30 Years Before “Hamilton,” US Politics Were Rapped on NYC Stage

March 11th, 2016 § 0 comments § permalink

The achievements of Lin-Manuel’s Hamilton are significant and expansive, so much so that I need not add to the proliferation of reviews, essays, parodies, think pieces and so on engendered by his landmark work. However, I feel that, in light of my increasingly senior status and the years of theatre history stashed in my head, I must point out that Lin was not the first to merge rap and American politics on the New York stage.

Travel back with me over 30 years, to an Off-Broadway venue in Greenwich Village known as The Village Gate. A cabaret theatre, it was home a number of acclaimed revues in its day including Jacques Brel is Alive and Well and Living in Paris in the 1960s, National Lampoon’s Lemmings (with Chevy Chase and John Belushi) in the 1970s and Tomfoolery in the 1980s. Closed in 1994, today the building that housed The Village Gate is, last I noticed, a CVS pharmacy.*

Rap Master Ronnie on vinyl

“Rap Master Ronnie” on vinyl

But for a very short time in 1984, thanks to composer Elizabeth Swados and lyricist Garry Trudeau (yes, of Doonesbury fame) then-President Ronald Reagan could be found on stage rapping away, while he was simultaneously in residence at 1600 Pennsylvania Avenue. The opus that provided this platform? An hour-long revue called Rap Master Ronnie, with actor Reathel Bean in the title role.
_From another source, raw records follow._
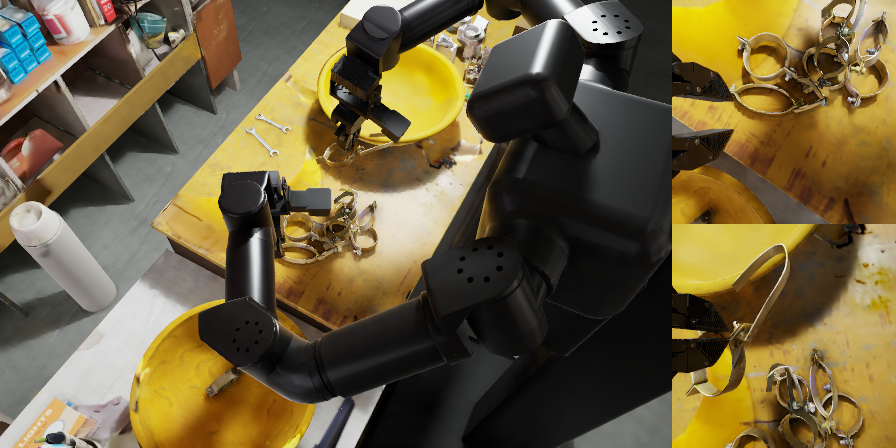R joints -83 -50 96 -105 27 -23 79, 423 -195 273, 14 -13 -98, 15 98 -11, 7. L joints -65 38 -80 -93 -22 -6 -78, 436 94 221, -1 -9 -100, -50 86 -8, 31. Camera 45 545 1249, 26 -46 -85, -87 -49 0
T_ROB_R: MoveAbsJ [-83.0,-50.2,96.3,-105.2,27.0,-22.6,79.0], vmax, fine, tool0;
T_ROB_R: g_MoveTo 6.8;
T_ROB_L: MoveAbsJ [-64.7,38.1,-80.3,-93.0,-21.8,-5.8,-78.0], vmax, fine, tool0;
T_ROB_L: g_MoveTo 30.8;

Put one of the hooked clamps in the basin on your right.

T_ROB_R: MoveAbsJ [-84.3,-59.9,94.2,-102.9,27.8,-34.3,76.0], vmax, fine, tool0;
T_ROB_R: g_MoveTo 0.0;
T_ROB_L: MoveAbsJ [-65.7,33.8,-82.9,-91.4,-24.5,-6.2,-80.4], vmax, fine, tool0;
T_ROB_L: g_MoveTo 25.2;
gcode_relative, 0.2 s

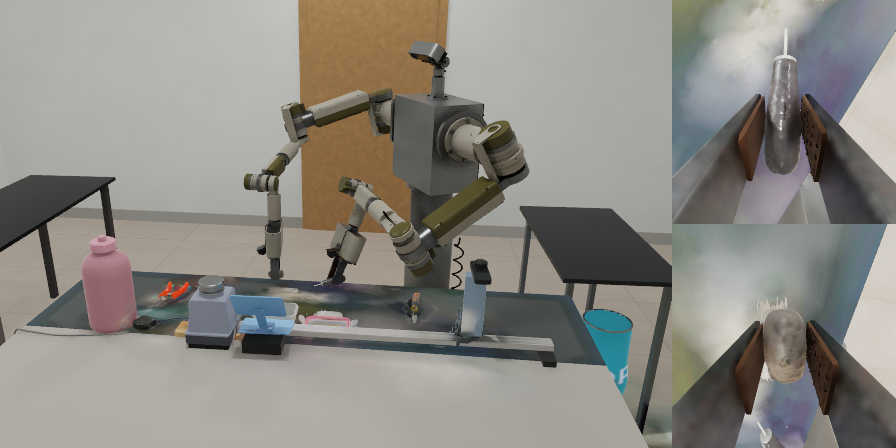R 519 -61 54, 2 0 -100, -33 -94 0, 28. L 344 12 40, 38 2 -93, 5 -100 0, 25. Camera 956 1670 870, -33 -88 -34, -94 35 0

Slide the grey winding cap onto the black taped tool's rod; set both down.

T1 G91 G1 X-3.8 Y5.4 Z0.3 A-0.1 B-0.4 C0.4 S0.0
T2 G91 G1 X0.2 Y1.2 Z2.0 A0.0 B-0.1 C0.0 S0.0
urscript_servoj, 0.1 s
An off-shoot of the Broadway Doonesbury musical that Trudeau and Swados had created just the year before, in truth Rap Master Ronnie had only a single rap number, the title tune (which then-Times critic Frank Rich cited as a high point). But while its musical styling wasn’t really beatbox-based overall, the show did interrogate Reagan’s presidency pointedly and musically in the weeks leading up to the 1984 election (which would ultimately see Reagan win a second term).

Speaking to Stephen Holden in The New York Times, when the revue began performances, Trudeau talked about the impetus for his theatrical advocacy, four years before his HBO series Tanner 88 and decades before his Amazon series Alpha House:

”I don’t know if there’s anything artistic being done about this election – it is either being ignored or given up on,” Mr. Trudeau observed. ”It didn’t seem right to me to let it go without trying to say something. The piece is enormously challenging because, as everybody knows, Reagan has proven unusually resistant to frontal assault. That’s a very difficult target to take aim at.”

It’s an interesting statement to read in an election year 32 years later, no?

I digress. I also admit to making the Hamilton link in perhaps my BuzzFeed-iest ploy for attention, just to lure you in to learn of largely forgotten bit of theatrical agitprop, that has nevertheless left one wonderful artifact: the music video version of the title track of Rap Master Ronnie. So I apologize for making you wade through everything up until now, and invite you to see a rapping political figure from days gone by – when everyone’s friend and role model Lin-Manuel was but two years old.

More trivia: Rap Master Ronnie’s limited run at The Village Gate was succeeded by another musical about a politican, Mayor, which portrayed then-NYC mayor Ed Koch in a decidedly more lighthearted lampoon. It was created by composer and lyricist Charles Strouse and marked the first significant credit for a young writer named Warren Leight, who would go on to win a Tony for Side Man and has been steering the Law and Order: Special Victims Unit franchise for several years. But again, I digress.

 

* Update: I am informed by reader Rafael Gallegos that the one-time Village Gate is now the nightclub Le Poisson Rouge. I swear it was a pharmacy for a time, but this shows you the last time I sought either medication or entertainment on Bleecker Street.